TYLER – Flight For Life has added a new fixed-wing Pilatus PC-12/45 to its fleet of lifesaving aircraft.
This will allow for increased speed, efficiency and capacity of its air ambulance services throughout the multi-state coverage area.
“This new fixed-wing aircraft will open a world of possibilities and services to patients in Texas, Louisiana, Arkansas and Oklahoma,” said Stan Holden, Chief Executive Officer of Flight For Life.
“Flight For Life’s fixed-wing service will serve as a connector for CHRISTUS Trinity Mother Frances Health System’s dedication to fiscal responsibility as a steward of community resources and leader of health care innovation throughout the country. With this aircraft, we will achieve greater economies of scale, extending the reach and mission of each of the system’s locations and services throughout a much larger area,” Holden stated.
In addition to what the helicopter ambulance service currently provides, the fixed-wing aircraft adds another facet to the patient-transport capabilities of Flight For Life.

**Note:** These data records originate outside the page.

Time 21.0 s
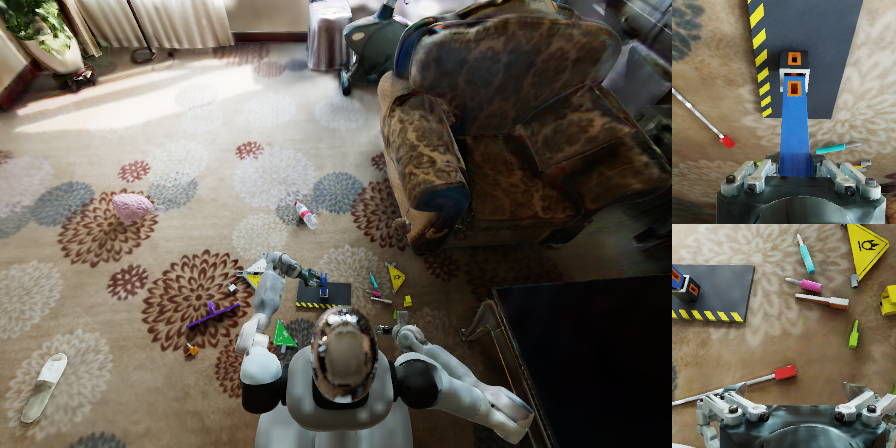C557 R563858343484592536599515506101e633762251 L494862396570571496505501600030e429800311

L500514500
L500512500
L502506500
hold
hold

The fixed-wing aircraft will allow Flight For Life nurses and paramedics the opportunity to ensure the continuity of care for patients as they move from one facility to another, both within CHRISTUS Trinity Mother Frances Health System and beyond.
“Having a Flight For Life fixed-wing aircraft based in Tyler will establish greater efficiencies and allow for improved response capabilities for Flight For Life’s ground ambulance counterpart, Champion EMS,” said Scott Kunkel, RN, MBA, NREMT-P, CMTE, FP-C, Chief Administrative Officer, Flight For Life. “Flight For Life will reduce the burden of ground-based EMS units tasked to transport patients long distances, thereby increasing the capability of Champion EMS units to respond to local 911 emergencies.”
“The PC-12 aircraft will allow Flight for Life to extend our critical care transport medicine expertise to a greater population of patients in Texas and our surrounding states. The increased speed, range, operational ceiling, all-weather capability, and the ability to operate out of relatively small airfields make it an excellent platform to provide the same high quality critical care as we do in our rotor aircraft, but in an extended environment,” said Mark Anderson, M.D., Chief of Emergency Care at CHRISTUS Trinity Mother Frances Health System.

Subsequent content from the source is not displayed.